Unmarshal will only set exported fields of the struct.
I understand there are security implications if JSON is used in security contexts, and I was a little surprised too, but the docs are very clear. I doubt that encoding/json's behavior should be dictated by security concerns. FWIW, I don't believe we should go out of our way to reject repeated fields either, especially not now. I might go so far as to argue that using JSON in security standards is a mistake anyway, but I won't do that here.
In any event it's too late to change the defaults. If we want to support the security use case, maybe we could have a UseStrictNames method on Decoder (like UseNumber).
Comment From: bradfitz
UseStrictNames SGTM.
Comment From: cyberphone
I would consider addressing a bunch of related issue as an option: https://github.com/golang/go/issues/14749 https://github.com/golang/go/issues/14135
Comment From: rsc
The other issues are unrelated and shouldn't be mixed in here. For one thing, we were talking about a decoding problem and #14749 is an encoding problem.
Comment From: manger
UseStrictNames does look like a decent way to add case-sensitive decoding support in a backward compatible way.

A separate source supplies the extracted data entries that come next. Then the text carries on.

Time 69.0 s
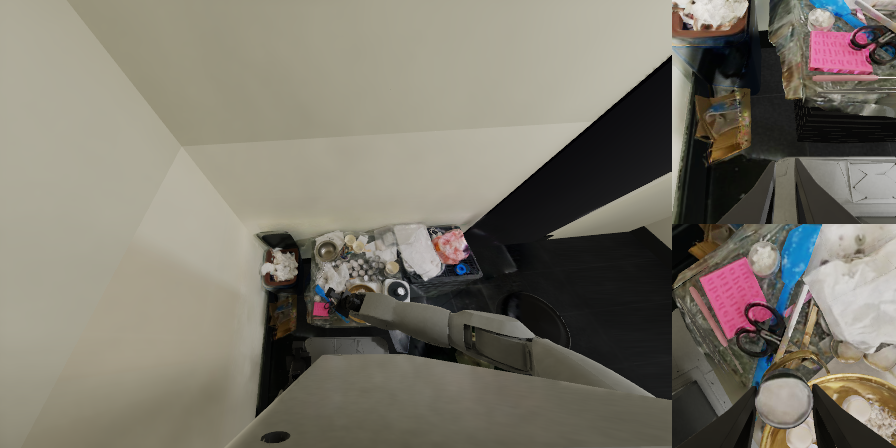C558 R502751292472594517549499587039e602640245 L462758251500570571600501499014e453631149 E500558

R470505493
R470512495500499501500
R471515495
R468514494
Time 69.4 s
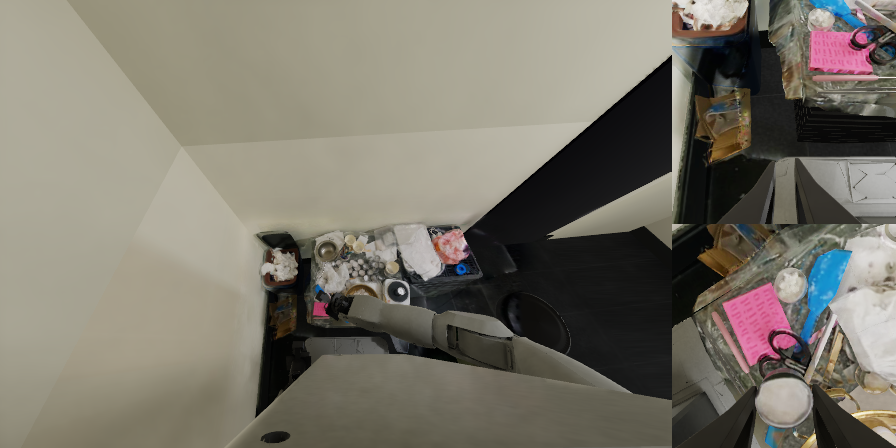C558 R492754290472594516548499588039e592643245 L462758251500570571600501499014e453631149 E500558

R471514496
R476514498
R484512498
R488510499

However, while that would make case-sensitive decodes possible, it wouldn't help make this safer mode common or the default.
How about also defining a "strict" field tag option (c.f. "omitempty")? That should allow types to be safely used via newDecoder, or Unmarshall, or when the decoding is within a library. You can define the safety in the type, without finding every place it might be decoded.
Comment From: cespare
Shall I send a UseStrictNames CL? Should that apply strict names across the board, whether or not the user supplied a struct tag?
type Foo struct {
Bar string
Baz string `json:"baz"`
}
So that would only match exactly "Bar" and "baz".
Comment From: rsc
@cespare If it's simple, then yes sure. But after a thought on #15314 I wonder if maybe the UseStrictNames method is the wrong approach and instead it should be a tag attribute on the field. Then it can be enforced by the author of the struct instead of the author of the unmarshal call. Specifically, something like json:"Foo,exactname"
.
Comment From: jessfraz
Would it get super repetitive if the person had to set it on every tag name?
Comment From: lozhn
I want to implement that thing. It was such a disgrace when I started working with financial and ticker data which has lots of single-char keys in JSON (to be as short as possible) and I have to define all of the keys/fields in order to protect the fields of the struct to be eventually overwritten. Meh.
p.s. I'm new to Go so any assistance or mentoring would be very supportive and motivative :)
@ianlancetaylor @rsc @bradfitz anyone, guys? :)
Comment From: mvdan
I'm a bit confused by this issue. From the godoc that has already been quoted:
preferring an exact match but also accepting a case-insensitive match.
What part of the decoder's current implementation prefers exact matches? As far as I can tell, it accepts exact and case-insensitive matches all the same, as if the godoc was:
accepting either an exact or a case-insensitive match.
Going back to the very first playground link; if we're decoding both "alg"
and "ALG"
into Alg string `json:"alg"`
, I'd presume that "ALG"
would be ignored, as "alg"
was previously decoded in the same object and has preference.
Comment From: lozhn
This is still an issue - https://play.golang.org/p/uyYYa186mez :(
Comment From: bradfitz
@npenzin, that's why this bug is still open.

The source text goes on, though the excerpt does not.